History of Liturgical colours
Colours have always been associated with human emotions, from warm to exciting and much more. The Colour of the spectrum has physiological significance, so it's not surprising that colours also have catholic history. Proper use of colours in the church can lift the spirits of people and priests instantly. All the church vestures bring their effect with colour and texture, every year the church follows a sequence of colours for particular feasts. You might have seen it during your visit to church. However, do you know early Christians had no association or colour system with seasons nor did they have traditional rules for colours? So, how did liturgical colours find their way in history?

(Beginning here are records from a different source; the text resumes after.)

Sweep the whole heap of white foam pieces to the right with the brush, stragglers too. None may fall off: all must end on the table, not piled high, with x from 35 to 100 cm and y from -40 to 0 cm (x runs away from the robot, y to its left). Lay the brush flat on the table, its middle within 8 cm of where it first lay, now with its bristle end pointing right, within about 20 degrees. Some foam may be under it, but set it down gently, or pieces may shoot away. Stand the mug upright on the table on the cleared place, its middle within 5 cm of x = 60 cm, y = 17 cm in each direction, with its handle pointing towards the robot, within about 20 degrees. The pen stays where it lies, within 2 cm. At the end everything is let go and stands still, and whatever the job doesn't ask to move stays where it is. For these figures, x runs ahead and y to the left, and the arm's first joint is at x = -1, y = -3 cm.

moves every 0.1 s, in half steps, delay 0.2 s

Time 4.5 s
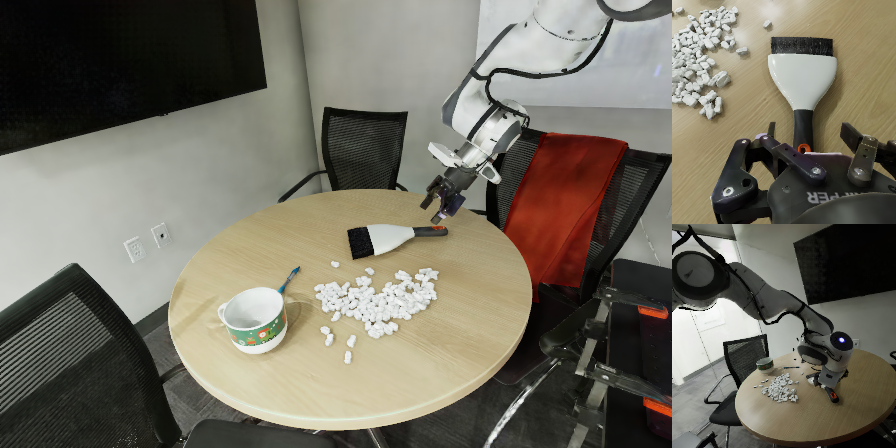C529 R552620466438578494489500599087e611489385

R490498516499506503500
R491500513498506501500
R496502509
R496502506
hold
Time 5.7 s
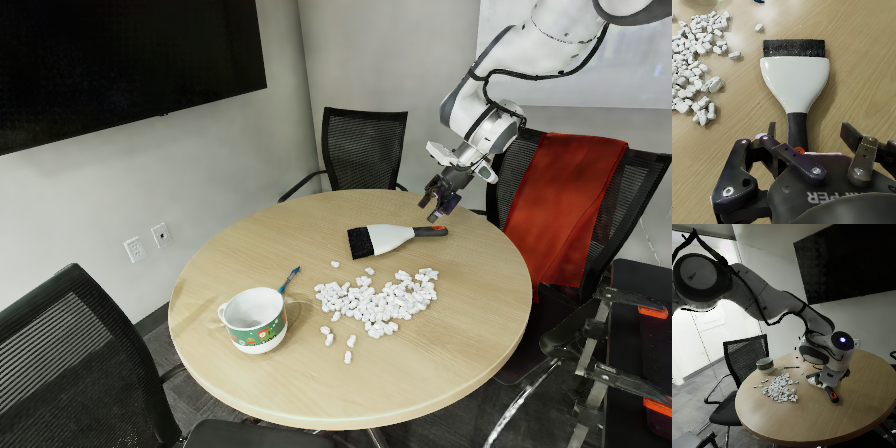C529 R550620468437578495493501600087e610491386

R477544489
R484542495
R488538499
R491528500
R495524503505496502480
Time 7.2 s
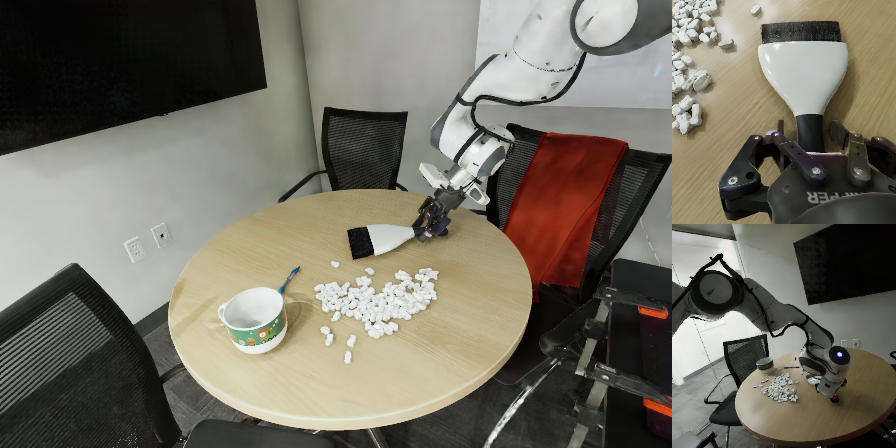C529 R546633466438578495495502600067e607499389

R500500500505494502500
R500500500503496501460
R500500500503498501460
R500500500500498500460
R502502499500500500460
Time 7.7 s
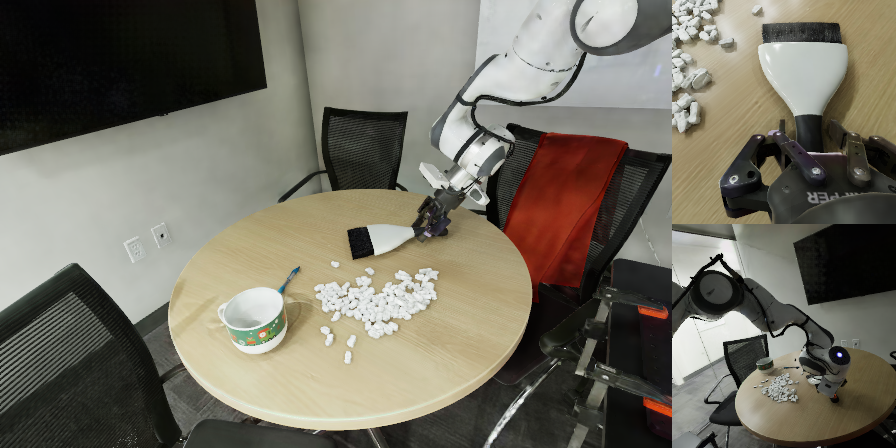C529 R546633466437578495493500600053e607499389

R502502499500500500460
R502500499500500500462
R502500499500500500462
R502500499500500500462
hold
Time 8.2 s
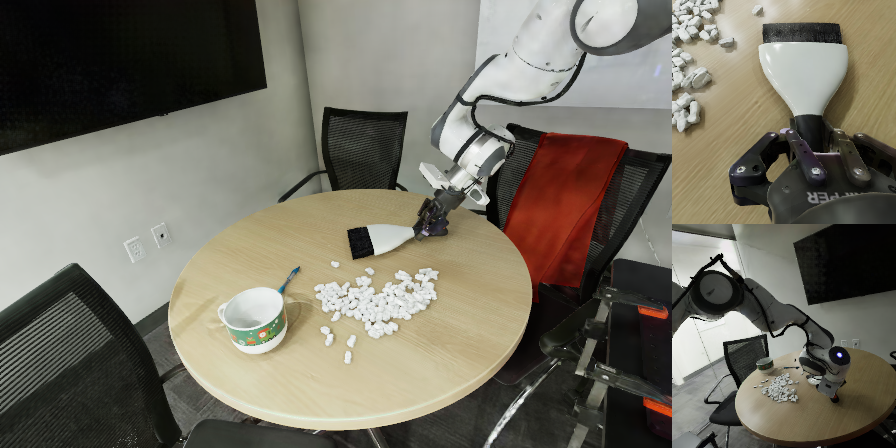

The beginning of liturgical colours in Catholics
Evidence from Theodoret, Ecclesiastical history book can be made that Constantine, the Roman emperor gave a sacred robe to bishop Macarius of Jerusalem made with golden threads. Later in the 9th-century, Frankish churches inventory reveal a variety of colours being used for vestments. However, there was not any particular sequence for use. The sequence colour of the Roman Catholic Church can be traced to 1198, pope innocent III. The first liturgical use is known in the 12th century, written by crusaders for the church at Jerusalem. Pope Innocent III described the use of five colours - white, Red, black, violet, and green.
White was used for all feasts for lords as a symbol of purity. Red was used as a symbol of bloody passion during feasts of the holy cross, martyrs, and apostles. It was also used at Pentecost when the Apostles received their Holy Spirit. Black has been the symbol of mourning on penitence and fasting days, and also for the time of commemorations of the departed. Violet on the other hand has been the mitigation of black, which can be used during lent and Advent. Green though doesn't have any special significance, can be worn on days other than the specified colours, its compromise colour gives distinctive features from other colours - white, black, red, violet.
Later during the Middle Ages, other colours such as blue for feasts of Virgin Mary, rose colour- mitigation for violet was used on 4th Sunday in lent and 3rd Sunday in Advent. In 1570, the pope prescribed the colour sequence of Innocent III with rose colour on two Sundays. The congregation of riles in 1868 allowed the use of gold in place of white vestments.
How are these colours used for vestments?
Though specified significance is prescribed for the use of colours so, vestment makers cannot use anything other than that. However, they are allowed to use shades and tints of these colours for vestment. Therefore, the colour scheme and combination of colours for vestment usually revolve around tints and shades of white, red, blue, green, violet, black, and some use of gold.
When were Liturgical colours used, or what is the legislation to use them?
The colours prescribed by Innocent III have formed the basis of modern practice. These colours today are used for particular days and occasions to relate to these cultural significances and bring priests, the people of the Church a different feel connected to God and Psychology. White colour is used for Sundays in Eastertide, funeral masses, on Solemnities of our Lord as symbol of purity, blessed Virgin Mary. Red is used for martyrs, Apostles' feasts, and Pentecost. Green can be used on Sunday in ordinary or regular times. Violet is reserved for Advent and lent. The Rose colour has been practised for the 3rd Sunday of Advent also called Gaudete Sunday, and the 4th Sunday of lent also called Laetare Sunday since the 13th century.
What type of Vestments are affected by Liturgical colours?
The liturgical colours influenced various vestments and drapery, including the burse and chalice veil, the antependium of the altar. The stole, tunic, maniple, dalmatic, brode stole and folded chasuble.